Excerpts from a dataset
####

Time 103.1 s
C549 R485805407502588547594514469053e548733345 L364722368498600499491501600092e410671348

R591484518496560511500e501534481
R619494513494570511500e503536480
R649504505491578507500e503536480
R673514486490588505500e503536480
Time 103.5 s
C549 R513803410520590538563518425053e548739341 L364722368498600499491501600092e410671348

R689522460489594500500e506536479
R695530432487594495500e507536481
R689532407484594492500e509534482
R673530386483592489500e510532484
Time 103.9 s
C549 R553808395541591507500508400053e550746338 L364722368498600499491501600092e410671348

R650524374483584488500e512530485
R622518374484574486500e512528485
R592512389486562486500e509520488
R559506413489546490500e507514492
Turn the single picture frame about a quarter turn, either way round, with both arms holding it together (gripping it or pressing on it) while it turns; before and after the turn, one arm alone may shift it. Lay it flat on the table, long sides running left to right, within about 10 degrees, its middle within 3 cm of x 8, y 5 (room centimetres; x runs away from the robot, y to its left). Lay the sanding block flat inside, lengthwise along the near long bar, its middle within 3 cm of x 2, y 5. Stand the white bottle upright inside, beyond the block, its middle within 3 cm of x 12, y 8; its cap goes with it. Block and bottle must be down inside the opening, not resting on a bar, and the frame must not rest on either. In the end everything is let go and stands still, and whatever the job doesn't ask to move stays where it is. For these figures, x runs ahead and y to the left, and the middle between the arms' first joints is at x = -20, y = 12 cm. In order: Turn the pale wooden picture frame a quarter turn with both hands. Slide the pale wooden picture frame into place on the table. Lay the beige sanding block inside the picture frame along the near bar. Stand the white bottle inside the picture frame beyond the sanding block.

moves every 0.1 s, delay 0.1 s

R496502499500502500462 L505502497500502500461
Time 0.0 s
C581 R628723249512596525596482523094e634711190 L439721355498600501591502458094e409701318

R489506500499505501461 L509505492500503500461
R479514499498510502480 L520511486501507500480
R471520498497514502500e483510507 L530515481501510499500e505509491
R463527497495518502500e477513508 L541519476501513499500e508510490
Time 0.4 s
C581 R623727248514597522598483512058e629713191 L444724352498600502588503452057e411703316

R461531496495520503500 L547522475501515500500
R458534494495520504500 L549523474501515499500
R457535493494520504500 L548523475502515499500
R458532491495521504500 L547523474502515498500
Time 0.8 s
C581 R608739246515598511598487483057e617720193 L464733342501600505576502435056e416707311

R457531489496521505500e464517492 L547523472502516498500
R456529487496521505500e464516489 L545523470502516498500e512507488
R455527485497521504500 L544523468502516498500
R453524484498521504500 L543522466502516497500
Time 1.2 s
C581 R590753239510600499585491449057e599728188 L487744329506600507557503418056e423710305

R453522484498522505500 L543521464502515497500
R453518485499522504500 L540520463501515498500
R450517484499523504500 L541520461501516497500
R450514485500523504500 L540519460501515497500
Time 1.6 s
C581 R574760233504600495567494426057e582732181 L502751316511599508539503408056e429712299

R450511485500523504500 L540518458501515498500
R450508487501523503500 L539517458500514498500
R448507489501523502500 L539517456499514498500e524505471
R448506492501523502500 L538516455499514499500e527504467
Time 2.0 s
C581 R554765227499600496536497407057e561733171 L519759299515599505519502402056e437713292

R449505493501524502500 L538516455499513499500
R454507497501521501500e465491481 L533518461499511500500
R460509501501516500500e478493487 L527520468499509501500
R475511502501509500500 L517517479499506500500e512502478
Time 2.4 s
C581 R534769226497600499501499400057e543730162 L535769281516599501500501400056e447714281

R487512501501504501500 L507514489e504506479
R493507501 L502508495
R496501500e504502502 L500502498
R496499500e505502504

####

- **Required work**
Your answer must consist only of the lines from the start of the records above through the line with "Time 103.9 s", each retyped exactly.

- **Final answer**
Time 103.1 s
C549 R485805407502588547594514469053e548733345 L364722368498600499491501600092e410671348

R591484518496560511500e501534481
R619494513494570511500e503536480
R649504505491578507500e503536480
R673514486490588505500e503536480
Time 103.5 s
C549 R513803410520590538563518425053e548739341 L364722368498600499491501600092e410671348

R689522460489594500500e506536479
R695530432487594495500e507536481
R689532407484594492500e509534482
R673530386483592489500e510532484
Time 103.9 s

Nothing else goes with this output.